В 60-х годах прошлого века И. М. Сеченов, как представитель точного естествознания (к тому времени физиология уже завоевала право называть себя точной наукой), выступил с развернутой критикой психологии, то есть той отрасли знания, задачей которой должно было быть установление законов психики. Он задался вопросом, почему психология, одна из самых старых наук (ведь над причинами, движущими мыслями, чувствами и поступками людей, задумывались мудрецы самой далекой древности), и в его время остается неустановившейся, непочатой, по его удивительно точному выражению, наукой. Она все еще неизмеримо далека от определения основных законов психики. Среди психологов нет единства ни по одному занимающему их вопросу. Она не дает никакого руководства для практики жизни здорового человека и не объясняет законы болезненных психических нарушений. Сеченов точно указывает причину такого отставания психологии.
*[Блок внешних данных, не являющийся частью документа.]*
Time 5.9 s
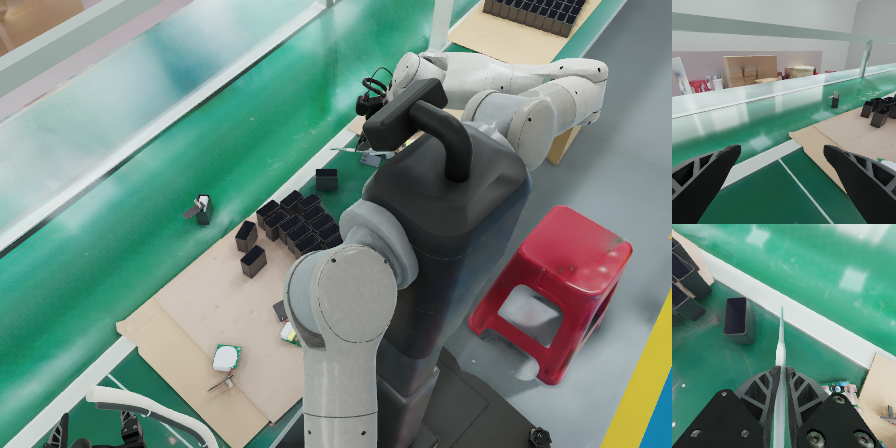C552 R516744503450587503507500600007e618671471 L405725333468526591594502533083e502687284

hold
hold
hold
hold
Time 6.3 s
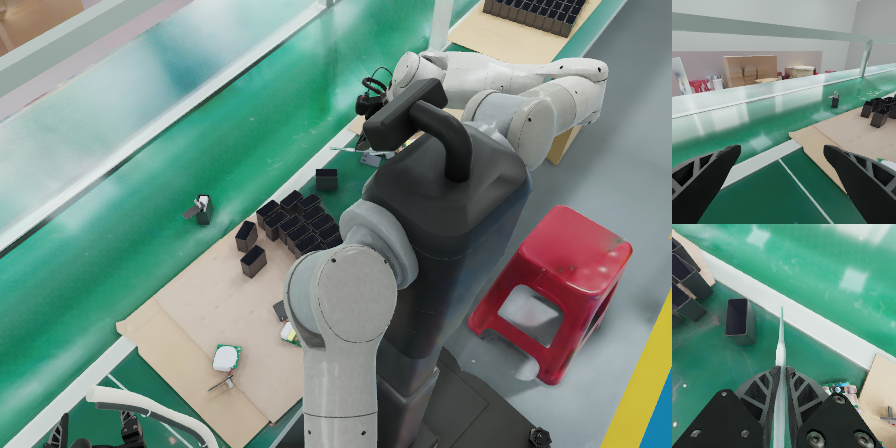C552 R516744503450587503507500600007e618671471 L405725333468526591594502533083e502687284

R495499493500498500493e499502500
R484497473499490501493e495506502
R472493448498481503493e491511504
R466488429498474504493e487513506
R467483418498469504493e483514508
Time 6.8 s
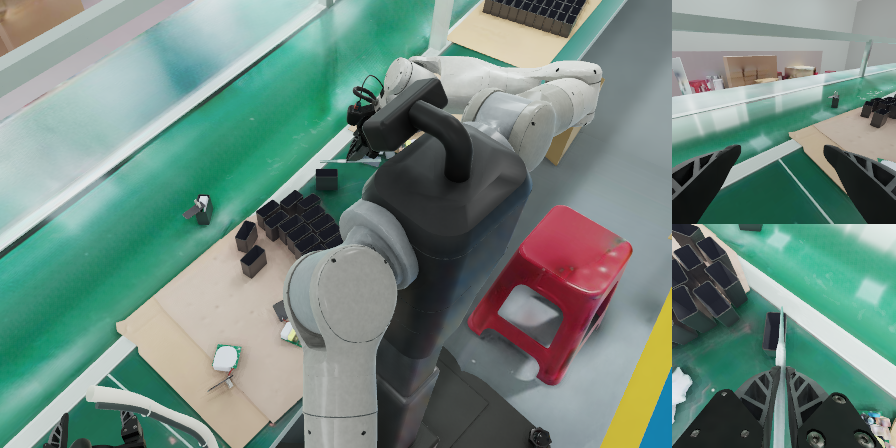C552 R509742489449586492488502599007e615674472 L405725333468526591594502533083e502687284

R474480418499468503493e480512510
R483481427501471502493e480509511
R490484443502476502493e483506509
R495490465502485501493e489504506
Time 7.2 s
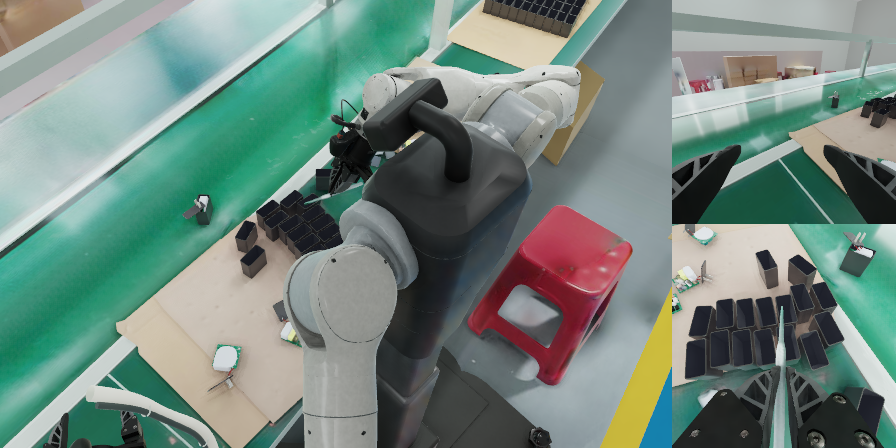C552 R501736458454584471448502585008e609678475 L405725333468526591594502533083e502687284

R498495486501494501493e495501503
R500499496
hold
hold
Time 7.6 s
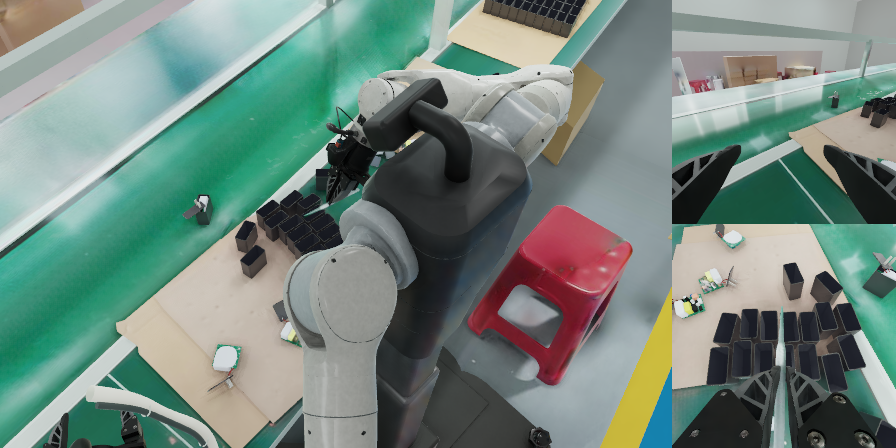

Все дело в том, что она использует неточный, субъективный, пристрастный метод подхода к изучаемым ею явлениям.
Тот способ изучения психики, которым пользовалось человечество от Аристотеля до Канта, говорит Сеченов, — метод самонаблюдения и наблюдения над другими людьми, метод анализа собственных поступков и переживаний и догадок о мотивах поступков, мыслях и чувствах других людей, — негоден. Он мало дал, он недостаточен, он ведет к ошибкам, ибо не может быть свободен от сугубо личных, предвзятых суждений, преувеличений, преуменьшений и прочих роковых неточностей.